PacificBiosciences / paraphase

HiFi-based caller for highly similar paralogous genes
BSD 3-Clause Clear License
23 stars 4 forks source link

Understanding the exact workings of paraphase #18

Closed youpze closed 2 months ago

youpze commented 2 months ago

Hi Dr.Chen,

I’m writing this issue because I want to clear up some confusion about the exact working of paraphase.

Firstly, I’m using amplified PacBio Hifi data to analyse the PMS2 region. Even though the input requirements clearly state the use of “whole-genome sequencing or hybrid capture-based enrichment data”, I found in this article in the discussion that amplified data can be used. Can phasing be influenced using amplicon data instead of WGS or hybrid capture data?

Secondly, I wondered how the separation of PMS2 and PMS2CL works. In the code pms2_phaser line 72 to 82, PMS2 and PMS2CL are separated on the length of alternative bases (indicated by "2") at the start of the haplotype. Is my concept correct and why is it like this?

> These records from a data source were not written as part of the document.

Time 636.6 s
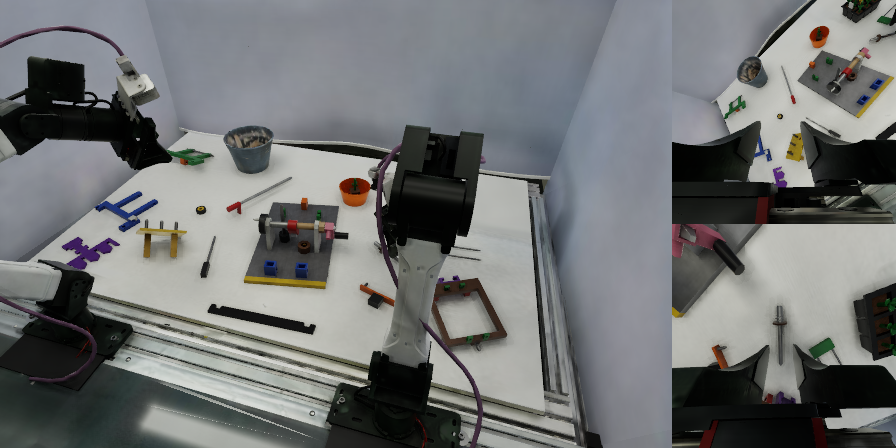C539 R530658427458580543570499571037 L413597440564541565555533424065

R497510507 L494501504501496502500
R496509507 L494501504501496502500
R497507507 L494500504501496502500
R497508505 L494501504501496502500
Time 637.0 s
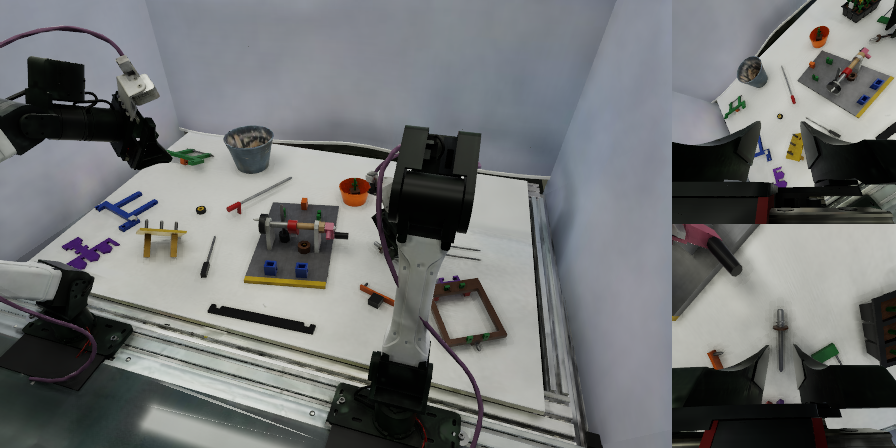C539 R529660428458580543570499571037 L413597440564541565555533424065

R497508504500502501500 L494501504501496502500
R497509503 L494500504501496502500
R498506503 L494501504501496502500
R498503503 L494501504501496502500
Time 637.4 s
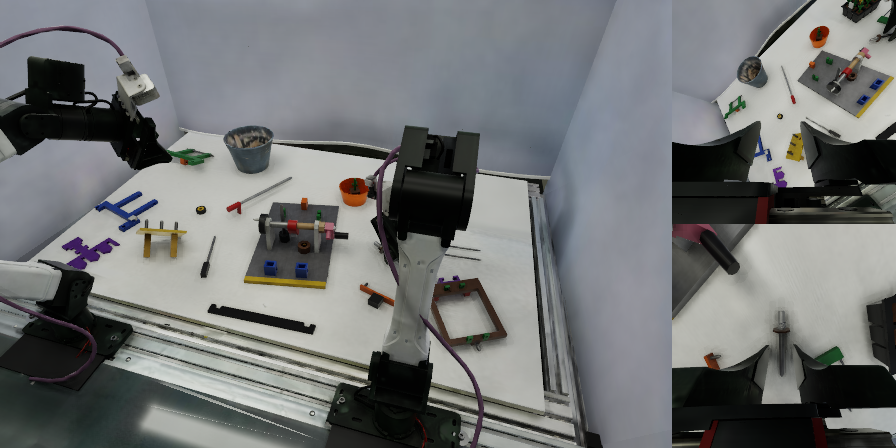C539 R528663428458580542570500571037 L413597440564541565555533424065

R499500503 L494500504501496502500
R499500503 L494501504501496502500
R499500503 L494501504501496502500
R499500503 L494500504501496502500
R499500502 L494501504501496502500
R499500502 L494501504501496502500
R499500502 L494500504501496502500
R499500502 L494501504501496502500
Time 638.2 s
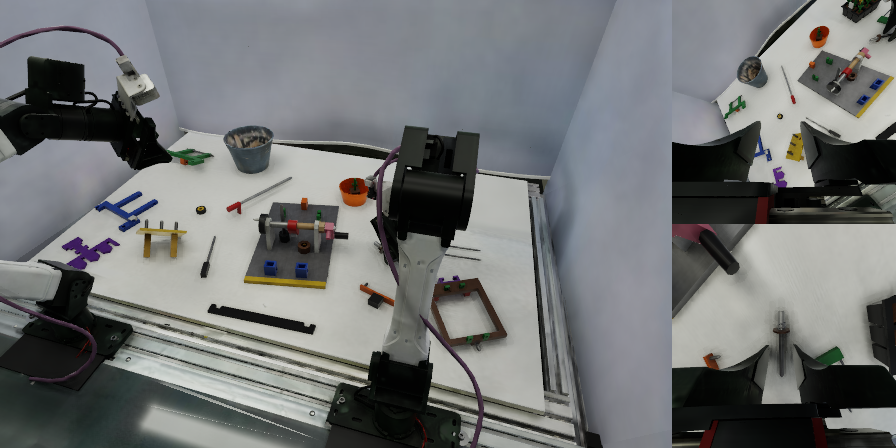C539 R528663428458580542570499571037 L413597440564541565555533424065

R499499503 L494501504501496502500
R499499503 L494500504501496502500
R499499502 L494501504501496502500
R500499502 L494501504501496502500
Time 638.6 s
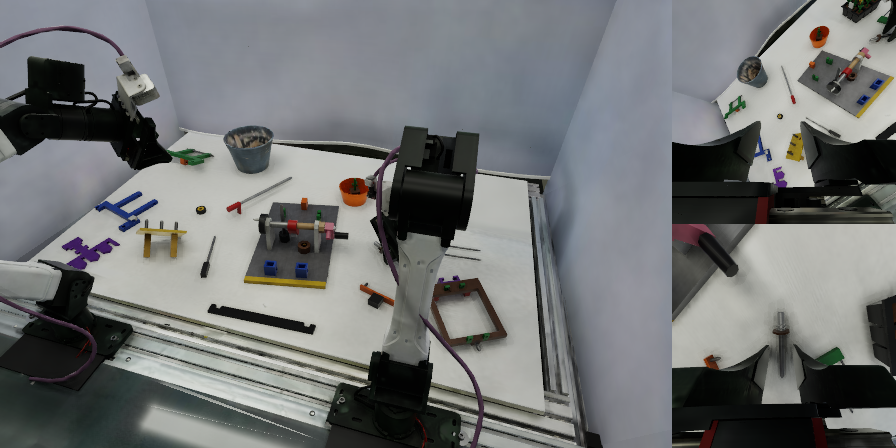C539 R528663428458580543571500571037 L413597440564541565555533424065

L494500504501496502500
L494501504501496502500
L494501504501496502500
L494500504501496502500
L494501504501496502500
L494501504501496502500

Thirdly, the config.yaml file contains a predefined variable “noisy_regions”.
noisy_region: [[5980880, 5980980](?), [5979663, 5979669](T-stretch), [5975950, 5976080](GG and CC repeats)] I looked at the regions of the human genome (38) in IGV and found that the second region had a T-stretch, the third had some kind of dinucleotide GG repeat, but I couldn’t identify the “noisy” part of the first region. Why is the first region predefined as “noisy” and why are these exact regions predefined?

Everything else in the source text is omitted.